The absolute worst place to be right now is in a B tech startup. Not only do you...

CaptainOfCoit · 2025-10-21T16:02:40 1761062560

> And the only lever you have to pull is a lengthy model re-training or fine tuning/development cycle.

Is this really how professionals work on such a problem today?

The times I'd had a tune the responses, we'd gather bad/good examples, chuck it into a .csv/directory, then create an automated pipeline to give us a percentage of success rate for what we expect, then start tuning the prompt, parameters for inference and other things in an automated manner. As we discover more bad cases, add them to the testing pipeline.

Only if it was something that was very wrong would you reach for model re-training or fine-tuning, or when you know up front the model wouldn't be up for the exact task you have in mind.

iamleppert · 2025-10-21T16:10:08 1761063008

Got it, professionals don't fine tune their models and you can do everything via prompt engineering and some script called optimze.py that fiddles with API parameters for your call to OpenAI. So simple!
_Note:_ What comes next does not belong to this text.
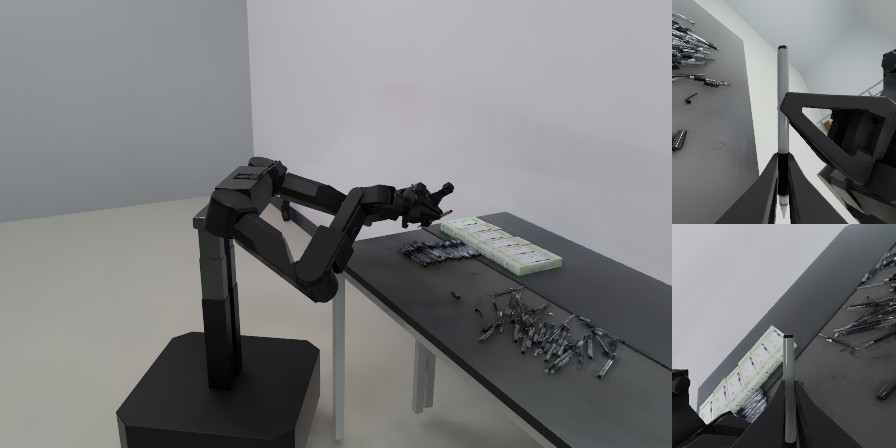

singron · 2025-10-21T16:45:54 1761065154

It depends. Fine-tuning is a significant productivity drag over in-context learning, so you shouldn't attempt it lightly. If you are working on low-latency tasks or need lower marginal costs, then fine-tuning a small model might be the only way to achieve your goals.
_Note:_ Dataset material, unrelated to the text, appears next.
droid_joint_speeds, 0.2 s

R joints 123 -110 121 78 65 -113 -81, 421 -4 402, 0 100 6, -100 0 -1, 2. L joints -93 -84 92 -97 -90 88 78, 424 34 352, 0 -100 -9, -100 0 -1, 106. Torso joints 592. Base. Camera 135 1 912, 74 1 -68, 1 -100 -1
benzible · 2025-10-21T16:19:32 1761063572

Agree for the most part but at the SaaS company I'm at, we've built a feature using LLMs to extract structured data from large unstructured documents. Not something that's been done well in this domain and this solution works better than any other we've tried.
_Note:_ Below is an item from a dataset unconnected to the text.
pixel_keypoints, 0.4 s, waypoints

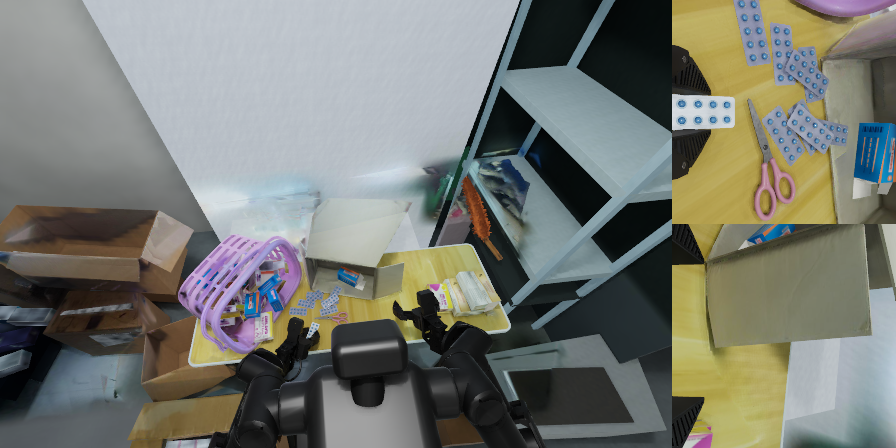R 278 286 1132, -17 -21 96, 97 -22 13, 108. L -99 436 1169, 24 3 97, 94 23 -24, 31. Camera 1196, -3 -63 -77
We've kept the LLM constrained to just extracting values with context, and we show the values to end-users in a review UI that shows the source doc and allows them to navigate to exactly the place the doc where a given value was extracted. These are mostly numbers but occasionally the LLM needs to do a bit of reasoning to determine a value (e.g., is this X, Y or Z type of transaction where the exact words X, Y or X will not necessarily appear). Any calculations that can be performed deterministically are done in a later step using a very detailed, domain specific financial model.

This is not a chatbot or other crap shoehorned into the app. Users are very excited about this - it automates painful data entry and allows them to check the source - which they actually do, because they understand the cost of getting the numbers wrong.